Pauan · 2018-04-29T18:21:27.877Z

Relevant: http://fitzgeraldnick.com/2018/01/30/foss-maintenance-stress.html

kornel · 2018-04-30T11:20:20.836Z

@dylan.dpc Thanks for your offer. I’ve sent you invites to some of my crates.

Michael-F-Bryan · 2018-05-01T12:45:53.841Z

Thanks for the link @Pauan! The article makes a good point that this is very much a social problem and can be solved by cultivating co-maintainers and having a healthy community of people willing to help out.

dylan.dpc · 2018-05-01T13:02:24.543Z

Didn’t get any invite yet

vi0 · 2018-05-01T23:33:25.839Z

kornel:

cargo owner --add github:rust-bus:maintainers

Is it a good idea for add this for all open source crates I publish or it is only for some important/notable/serious projects that are expected to have some userbase or contributors (or at least some real reverse dependency)?

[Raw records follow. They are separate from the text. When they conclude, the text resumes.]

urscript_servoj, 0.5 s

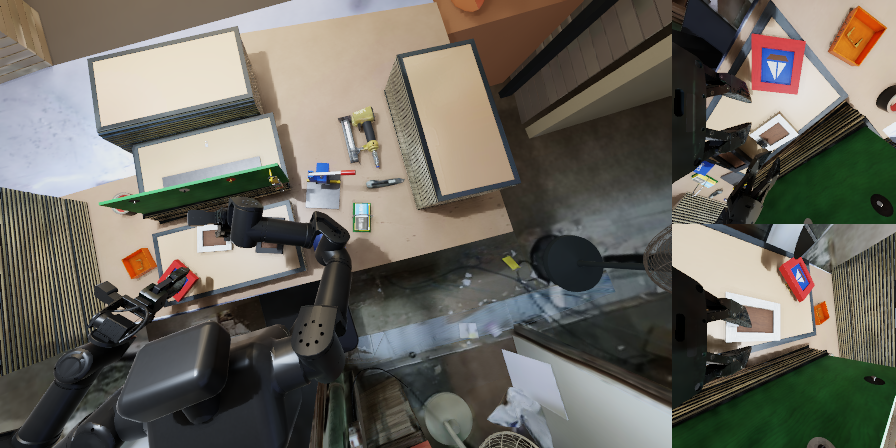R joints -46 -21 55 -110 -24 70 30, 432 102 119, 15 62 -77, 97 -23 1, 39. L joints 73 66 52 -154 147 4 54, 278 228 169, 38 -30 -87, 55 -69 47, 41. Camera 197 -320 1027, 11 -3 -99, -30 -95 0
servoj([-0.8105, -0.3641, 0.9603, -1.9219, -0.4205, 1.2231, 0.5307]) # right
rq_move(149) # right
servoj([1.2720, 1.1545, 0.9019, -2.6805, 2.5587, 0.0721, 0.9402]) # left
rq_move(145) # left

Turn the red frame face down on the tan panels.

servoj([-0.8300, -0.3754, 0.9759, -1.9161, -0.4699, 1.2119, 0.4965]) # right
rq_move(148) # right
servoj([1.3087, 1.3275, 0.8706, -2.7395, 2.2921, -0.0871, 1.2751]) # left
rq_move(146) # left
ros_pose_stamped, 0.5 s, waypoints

Shall I run something like

for i in code/rust/*; do
     (cd $i; cargo owner --add github:rust-bus:maintainers)
done

or not?

kornel · 2018-05-02T01:11:54.835Z

IMHO it’s fine for all crates. You never know which ones may become popular when you’re not looking

Michael-F-Bryan · 2018-05-02T04:32:42.225Z

@kornel I’d be keen to help out! My GitHub username is the same as here, Michael-F-Bryan.

I’d also like to add my ffi_helpers crate because I can see that being quite valuable to the community, particularly those who need to use a Rust library from other languages. I’ll run cargo owner ... when I get home.

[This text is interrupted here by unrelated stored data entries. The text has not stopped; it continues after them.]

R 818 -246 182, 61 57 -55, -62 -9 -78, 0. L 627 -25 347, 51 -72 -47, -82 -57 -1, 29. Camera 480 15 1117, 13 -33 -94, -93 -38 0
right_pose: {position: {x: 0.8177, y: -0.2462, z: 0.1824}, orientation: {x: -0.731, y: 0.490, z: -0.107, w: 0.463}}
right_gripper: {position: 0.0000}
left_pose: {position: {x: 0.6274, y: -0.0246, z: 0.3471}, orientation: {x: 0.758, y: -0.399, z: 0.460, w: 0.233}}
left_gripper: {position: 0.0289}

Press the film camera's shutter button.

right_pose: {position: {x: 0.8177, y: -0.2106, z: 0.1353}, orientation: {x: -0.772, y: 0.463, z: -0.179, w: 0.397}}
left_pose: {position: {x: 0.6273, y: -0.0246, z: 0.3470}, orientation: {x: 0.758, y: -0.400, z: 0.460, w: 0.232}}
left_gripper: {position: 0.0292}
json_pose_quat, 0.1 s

KodrAus · 2018-05-04T03:00:17.418Z

I like this idea! Lately we’ve been trying to pull libraries out of the nursery, and one of the side-effects is that the nursery libs team on GitHub remains crate owners along with the new team (the more the merrier). Solidifying that side effect in a bus-factor team for the wider ecosystem sounds great to me. I’ll just go ahead and blat some of my own disorganized thoughts now

It’s probably not likely the team will need to act anytime in the near future so it might be good to work out some semantics and capture them in a repository under that organisation you created first?

The big questions for me are:

what is an abandoned crate?
what does the team do with abandoned crates?

From that we can answer what does it mean for the bus factor team to share ownership over a crate?

Different crate authors would probably have different opinions and expectations. Finding a balance of proactive and reactive responses to keeping the ecosystem moving forward is probably going to need some more thought. I think a library needs to be in a particular state of maturity before you could proactively shift maintainership if the current maintainer shifts their attention elsewhere temporarily and have it then shift back.

Personally, I’d also be cautious about conflating shared ownership of a collection of crates with shared maintainership of that collection right now. So when faced with an abandoned crate, my preference would be towards facilitating its handover to a new group of maintainers, rather than having the bus factor team take on that maintenance responsibility (handover might involve triaging, working through outstanding PRs, setting up communication channels, but not indefinitely). The reason is that in my experience, the bigger and less cohesive a collection of libraries gets the harder it is to give each library the dedicated, domain-specific maintenance attention it needs.

Anyways, I’m excited about this idea, and would love to get on board and help out too!

dylan.dpc · 2018-05-04T06:12:59.259Z

KodrAus:

So when faced with an abandoned crate, my preference would be towards facilitating its handover to a new group of maintainers, rather than having the bus factor team take on that maintenance responsibility (handover might involve triaging, working through outstanding PRs, setting up communiiscation channels, but not indefinitely)

What we can do is create teams within the bus organisation or give them the option to create their own organisations (the way we did for UUID).